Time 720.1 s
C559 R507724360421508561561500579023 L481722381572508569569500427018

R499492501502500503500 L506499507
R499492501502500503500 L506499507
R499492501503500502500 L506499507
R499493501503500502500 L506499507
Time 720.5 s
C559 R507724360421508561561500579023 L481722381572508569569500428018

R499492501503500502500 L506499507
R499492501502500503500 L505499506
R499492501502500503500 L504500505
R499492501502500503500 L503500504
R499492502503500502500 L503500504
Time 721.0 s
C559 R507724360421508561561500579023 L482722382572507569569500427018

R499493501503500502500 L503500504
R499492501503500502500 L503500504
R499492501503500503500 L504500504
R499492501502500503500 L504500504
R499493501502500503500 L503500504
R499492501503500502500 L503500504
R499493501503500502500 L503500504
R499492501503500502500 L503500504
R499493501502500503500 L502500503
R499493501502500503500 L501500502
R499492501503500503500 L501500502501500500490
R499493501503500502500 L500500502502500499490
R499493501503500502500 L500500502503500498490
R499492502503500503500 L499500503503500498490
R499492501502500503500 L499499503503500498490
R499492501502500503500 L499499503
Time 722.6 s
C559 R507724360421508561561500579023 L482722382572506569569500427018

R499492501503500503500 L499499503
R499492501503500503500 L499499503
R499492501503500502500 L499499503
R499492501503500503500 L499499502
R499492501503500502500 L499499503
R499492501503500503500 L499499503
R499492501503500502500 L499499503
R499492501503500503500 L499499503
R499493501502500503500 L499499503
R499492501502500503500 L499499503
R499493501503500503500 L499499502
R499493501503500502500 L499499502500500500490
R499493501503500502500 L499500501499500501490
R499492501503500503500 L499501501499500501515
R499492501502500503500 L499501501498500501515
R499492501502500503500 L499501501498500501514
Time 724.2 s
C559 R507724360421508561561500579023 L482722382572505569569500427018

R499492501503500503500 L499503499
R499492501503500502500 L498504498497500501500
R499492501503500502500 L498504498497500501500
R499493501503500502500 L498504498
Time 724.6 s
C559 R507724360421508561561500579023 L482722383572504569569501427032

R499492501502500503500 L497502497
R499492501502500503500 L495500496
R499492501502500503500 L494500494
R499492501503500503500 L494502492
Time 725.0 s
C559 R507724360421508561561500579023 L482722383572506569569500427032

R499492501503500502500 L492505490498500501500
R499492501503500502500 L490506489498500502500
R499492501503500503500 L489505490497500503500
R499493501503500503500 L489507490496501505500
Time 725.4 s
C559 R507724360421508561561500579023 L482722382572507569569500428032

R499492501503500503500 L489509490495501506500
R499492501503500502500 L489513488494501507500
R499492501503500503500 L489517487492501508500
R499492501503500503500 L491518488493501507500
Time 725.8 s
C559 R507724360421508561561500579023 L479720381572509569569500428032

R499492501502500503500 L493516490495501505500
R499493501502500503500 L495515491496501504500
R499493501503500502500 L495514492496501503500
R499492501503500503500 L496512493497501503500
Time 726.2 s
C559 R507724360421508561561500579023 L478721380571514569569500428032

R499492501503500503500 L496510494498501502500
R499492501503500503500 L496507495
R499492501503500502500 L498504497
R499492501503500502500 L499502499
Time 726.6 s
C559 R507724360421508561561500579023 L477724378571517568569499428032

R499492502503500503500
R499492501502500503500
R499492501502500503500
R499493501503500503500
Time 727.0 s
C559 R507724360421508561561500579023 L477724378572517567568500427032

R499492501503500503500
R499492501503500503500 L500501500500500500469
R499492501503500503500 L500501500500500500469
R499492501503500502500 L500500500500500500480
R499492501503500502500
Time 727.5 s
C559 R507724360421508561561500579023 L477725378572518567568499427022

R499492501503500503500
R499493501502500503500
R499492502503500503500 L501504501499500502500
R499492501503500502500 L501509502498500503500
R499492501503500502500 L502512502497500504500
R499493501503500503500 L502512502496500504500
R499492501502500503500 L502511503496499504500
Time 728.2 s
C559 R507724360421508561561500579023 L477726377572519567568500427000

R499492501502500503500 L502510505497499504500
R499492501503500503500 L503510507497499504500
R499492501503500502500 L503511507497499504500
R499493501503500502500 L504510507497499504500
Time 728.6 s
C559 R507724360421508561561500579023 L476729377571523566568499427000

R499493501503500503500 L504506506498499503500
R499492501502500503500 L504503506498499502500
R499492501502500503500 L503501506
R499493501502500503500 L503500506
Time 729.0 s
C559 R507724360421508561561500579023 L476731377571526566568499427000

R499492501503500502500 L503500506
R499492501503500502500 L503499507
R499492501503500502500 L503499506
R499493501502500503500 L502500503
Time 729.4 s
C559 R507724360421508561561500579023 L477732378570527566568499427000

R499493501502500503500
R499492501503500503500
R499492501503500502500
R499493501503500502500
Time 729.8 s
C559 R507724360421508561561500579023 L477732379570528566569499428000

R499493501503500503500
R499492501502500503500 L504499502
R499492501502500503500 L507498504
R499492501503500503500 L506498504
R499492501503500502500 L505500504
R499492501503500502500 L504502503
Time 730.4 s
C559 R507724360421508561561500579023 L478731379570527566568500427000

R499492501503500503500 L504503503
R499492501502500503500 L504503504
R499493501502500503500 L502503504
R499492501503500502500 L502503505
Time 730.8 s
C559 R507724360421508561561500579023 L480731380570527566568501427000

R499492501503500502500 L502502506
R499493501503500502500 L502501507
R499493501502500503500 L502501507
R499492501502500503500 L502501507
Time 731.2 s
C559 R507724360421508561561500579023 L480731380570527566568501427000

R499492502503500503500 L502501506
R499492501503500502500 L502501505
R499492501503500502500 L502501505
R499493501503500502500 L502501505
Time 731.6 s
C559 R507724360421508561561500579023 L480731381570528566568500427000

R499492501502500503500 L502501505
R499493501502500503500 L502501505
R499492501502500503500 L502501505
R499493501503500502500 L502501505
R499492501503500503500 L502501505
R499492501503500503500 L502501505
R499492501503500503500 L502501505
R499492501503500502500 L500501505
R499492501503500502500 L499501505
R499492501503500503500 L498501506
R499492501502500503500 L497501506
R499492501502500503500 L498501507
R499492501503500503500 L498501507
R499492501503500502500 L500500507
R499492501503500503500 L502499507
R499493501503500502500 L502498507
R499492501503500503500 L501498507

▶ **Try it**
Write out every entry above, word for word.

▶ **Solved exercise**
Time 720.1 s
C559 R507724360421508561561500579023 L481722381572508569569500427018

R499492501502500503500 L506499507
R499492501502500503500 L506499507
R499492501503500502500 L506499507
R499493501503500502500 L506499507
Time 720.5 s
C559 R507724360421508561561500579023 L481722381572508569569500428018

R499492501503500502500 L506499507
R499492501502500503500 L505499506
R499492501502500503500 L504500505
R499492501502500503500 L503500504
R499492502503500502500 L503500504
Time 721.0 s
C559 R507724360421508561561500579023 L482722382572507569569500427018

R499493501503500502500 L503500504
R499492501503500502500 L503500504
R499492501503500503500 L504500504
R499492501502500503500 L504500504
R499493501502500503500 L503500504
R499492501503500502500 L503500504
R499493501503500502500 L503500504
R499492501503500502500 L503500504
R499493501502500503500 L502500503
R499493501502500503500 L501500502
R499492501503500503500 L501500502501500500490
R499493501503500502500 L500500502502500499490
R499493501503500502500 L500500502503500498490
R499492502503500503500 L499500503503500498490
R499492501502500503500 L499499503503500498490
R499492501502500503500 L499499503
Time 722.6 s
C559 R507724360421508561561500579023 L482722382572506569569500427018

R499492501503500503500 L499499503
R499492501503500503500 L499499503
R499492501503500502500 L499499503
R499492501503500503500 L499499502
R499492501503500502500 L499499503
R499492501503500503500 L499499503
R499492501503500502500 L499499503
R499492501503500503500 L499499503
R499493501502500503500 L499499503
R499492501502500503500 L499499503
R499493501503500503500 L499499502
R499493501503500502500 L499499502500500500490
R499493501503500502500 L499500501499500501490
R499492501503500503500 L499501501499500501515
R499492501502500503500 L499501501498500501515
R499492501502500503500 L499501501498500501514
Time 724.2 s
C559 R507724360421508561561500579023 L482722382572505569569500427018

R499492501503500503500 L499503499
R499492501503500502500 L498504498497500501500
R499492501503500502500 L498504498497500501500
R499493501503500502500 L498504498
Time 724.6 s
C559 R507724360421508561561500579023 L482722383572504569569501427032

R499492501502500503500 L497502497
R499492501502500503500 L495500496
R499492501502500503500 L494500494
R499492501503500503500 L494502492
Time 725.0 s
C559 R507724360421508561561500579023 L482722383572506569569500427032

R499492501503500502500 L492505490498500501500
R499492501503500502500 L490506489498500502500
R499492501503500503500 L489505490497500503500
R499493501503500503500 L489507490496501505500
Time 725.4 s
C559 R507724360421508561561500579023 L482722382572507569569500428032

R499492501503500503500 L489509490495501506500
R499492501503500502500 L489513488494501507500
R499492501503500503500 L489517487492501508500
R499492501503500503500 L491518488493501507500
Time 725.8 s
C559 R507724360421508561561500579023 L479720381572509569569500428032

R499492501502500503500 L493516490495501505500
R499493501502500503500 L495515491496501504500
R499493501503500502500 L495514492496501503500
R499492501503500503500 L496512493497501503500
Time 726.2 s
C559 R507724360421508561561500579023 L478721380571514569569500428032

R499492501503500503500 L496510494498501502500
R499492501503500503500 L496507495
R499492501503500502500 L498504497
R499492501503500502500 L499502499
Time 726.6 s
C559 R507724360421508561561500579023 L477724378571517568569499428032

R499492502503500503500
R499492501502500503500
R499492501502500503500
R499493501503500503500
Time 727.0 s
C559 R507724360421508561561500579023 L477724378572517567568500427032

R499492501503500503500
R499492501503500503500 L500501500500500500469
R499492501503500503500 L500501500500500500469
R499492501503500502500 L500500500500500500480
R499492501503500502500
Time 727.5 s
C559 R507724360421508561561500579023 L477725378572518567568499427022

R499492501503500503500
R499493501502500503500
R499492502503500503500 L501504501499500502500
R499492501503500502500 L501509502498500503500
R499492501503500502500 L502512502497500504500
R499493501503500503500 L502512502496500504500
R499492501502500503500 L502511503496499504500
Time 728.2 s
C559 R507724360421508561561500579023 L477726377572519567568500427000

R499492501502500503500 L502510505497499504500
R499492501503500503500 L503510507497499504500
R499492501503500502500 L503511507497499504500
R499493501503500502500 L504510507497499504500
Time 728.6 s
C559 R507724360421508561561500579023 L476729377571523566568499427000

R499493501503500503500 L504506506498499503500
R499492501502500503500 L504503506498499502500
R499492501502500503500 L503501506
R499493501502500503500 L503500506
Time 729.0 s
C559 R507724360421508561561500579023 L476731377571526566568499427000

R499492501503500502500 L503500506
R499492501503500502500 L503499507
R499492501503500502500 L503499506
R499493501502500503500 L502500503
Time 729.4 s
C559 R507724360421508561561500579023 L477732378570527566568499427000

R499493501502500503500
R499492501503500503500
R499492501503500502500
R499493501503500502500
Time 729.8 s
C559 R507724360421508561561500579023 L477732379570528566569499428000

R499493501503500503500
R499492501502500503500 L504499502
R499492501502500503500 L507498504
R499492501503500503500 L506498504
R499492501503500502500 L505500504
R499492501503500502500 L504502503
Time 730.4 s
C559 R507724360421508561561500579023 L478731379570527566568500427000

R499492501503500503500 L504503503
R499492501502500503500 L504503504
R499493501502500503500 L502503504
R499492501503500502500 L502503505
Time 730.8 s
C559 R507724360421508561561500579023 L480731380570527566568501427000

R499492501503500502500 L502502506
R499493501503500502500 L502501507
R499493501502500503500 L502501507
R499492501502500503500 L502501507
Time 731.2 s
C559 R507724360421508561561500579023 L480731380570527566568501427000

R499492502503500503500 L502501506
R499492501503500502500 L502501505
R499492501503500502500 L502501505
R499493501503500502500 L502501505
Time 731.6 s
C559 R507724360421508561561500579023 L480731381570528566568500427000

R499492501502500503500 L502501505
R499493501502500503500 L502501505
R499492501502500503500 L502501505
R499493501503500502500 L502501505
R499492501503500503500 L502501505
R499492501503500503500 L502501505
R499492501503500503500 L502501505
R499492501503500502500 L500501505
R499492501503500502500 L499501505
R499492501503500503500 L498501506
R499492501502500503500 L497501506
R499492501502500503500 L498501507
R499492501503500503500 L498501507
R499492501503500502500 L500500507
R499492501503500503500 L502499507
R499493501503500502500 L502498507
R499492501503500503500 L501498507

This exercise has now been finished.